The anomaly is more consistent over time than the other strategies in the book.
- It is stronger with stocks that have low institutional ownership.
- And higher media coverage of earnings surprises tends to increase drift.
Mitch suggests ranking stocks by the size of their earnings surprise:
Stocks that have reported large positive earnings surprises should be purchased, while those that have reported large negative surprises should be avoided or shorted.
Market-neutral portfolios based on earnings surprises generate gross returns from 4% to 7% per quarter.
Roughly only 13% to 20% percent of the post-earnings announcement drift occurs in the first five days following the earnings surprise.
Mitch notes that there are several ways to calculate an earnings surprise, and you need to be sure that you are comparing apples with apples.
- We’ll be using the Stockopedia definition, so this problem should not arise.
Many investors believe that earnings expectations – particularly in the US – are managed so that they are relatively easy to beat.
- While this seems to be the case for certain high-profile companies (eg.

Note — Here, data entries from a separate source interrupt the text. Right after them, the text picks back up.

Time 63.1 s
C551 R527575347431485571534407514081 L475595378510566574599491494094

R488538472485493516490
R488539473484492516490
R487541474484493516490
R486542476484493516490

Apple), in aggregate analysts are too optimistic.
Most companies don’t beat estimates, which is why the ones that do perform so well.
Mitch has three possible explanations for post-earnings drift.

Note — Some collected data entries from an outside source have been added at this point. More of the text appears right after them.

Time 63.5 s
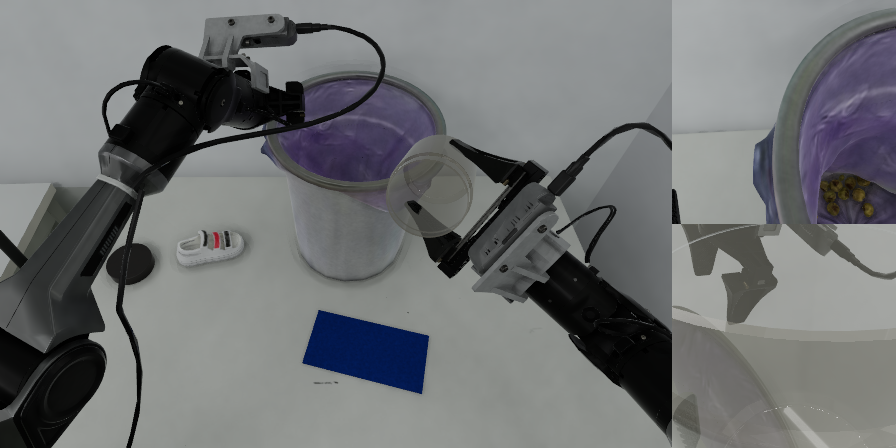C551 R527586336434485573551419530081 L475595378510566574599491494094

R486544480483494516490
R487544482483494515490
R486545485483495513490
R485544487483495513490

One is that the effect is correlated with macro factors.
- It appears to work best after periods of inflation.
The assumption here is that investors don’t notice the inflation (frog in a pan) until the jump in earnings makes them realise.
- Other correlated macro factors are a fall in production, consumption and labor income.
Mitch doesn’t buy this explanation, and prefers a behavioural one.
- The simplest he can find is that qualitative asset managers are swamped by information during the earnings season, and it takes them some time to process everything.
A third option is that a strategy involving quarterly reporting involves a lot of turnover and so it is not widely implemented by institutions due to transaction costs.
Institutions tend to implement a post-earnings announcement drift strategy less aggressively among companies that have higher transaction costs.
Who in aggregate is selling stocks into a positive earnings surprise? The answer, unfortunately, seems to be individuals.
Mitch accepts that there are seasonal effects in the stock market, but warns about data mining.
- He gives the example of stocks with the letter M outperforming the market during the period that Microsoft was the best performing stock of all.
- The finding is true, but it means nothing.
There has to be one day of the week and one day of the month and one month of the year that performs the best.
- And another that performs the worst.
The other problem is a lack of data.
- For example, working out which political party is best for the stock market is hampered by the small number of presidents / governments over a significant period of time.
- Eleven (now 13) presidents since the war is not enough to draw any conclusions.
Mitch recommends making only slight peaks based on seasonal data.
- For example, trade with the institutions in the afternoon rather than with the individuals in the morning.
He also recommends using the patterns in futures trading, where costs are low and leverage is high.
- I imagine they would work quite well as hedge-style overlays on a stock portfolio implemented through spread bets.
But overall he remains skeptical, and thinks that remaining invested will produce better long-term returns than timing your way in and out of the market based on seasonal patterns.
Here are the patterns that Mitch observes:
- January Effect: Small-cap stocks outperform.
- Since 1995, the effect seems to have move forward to December.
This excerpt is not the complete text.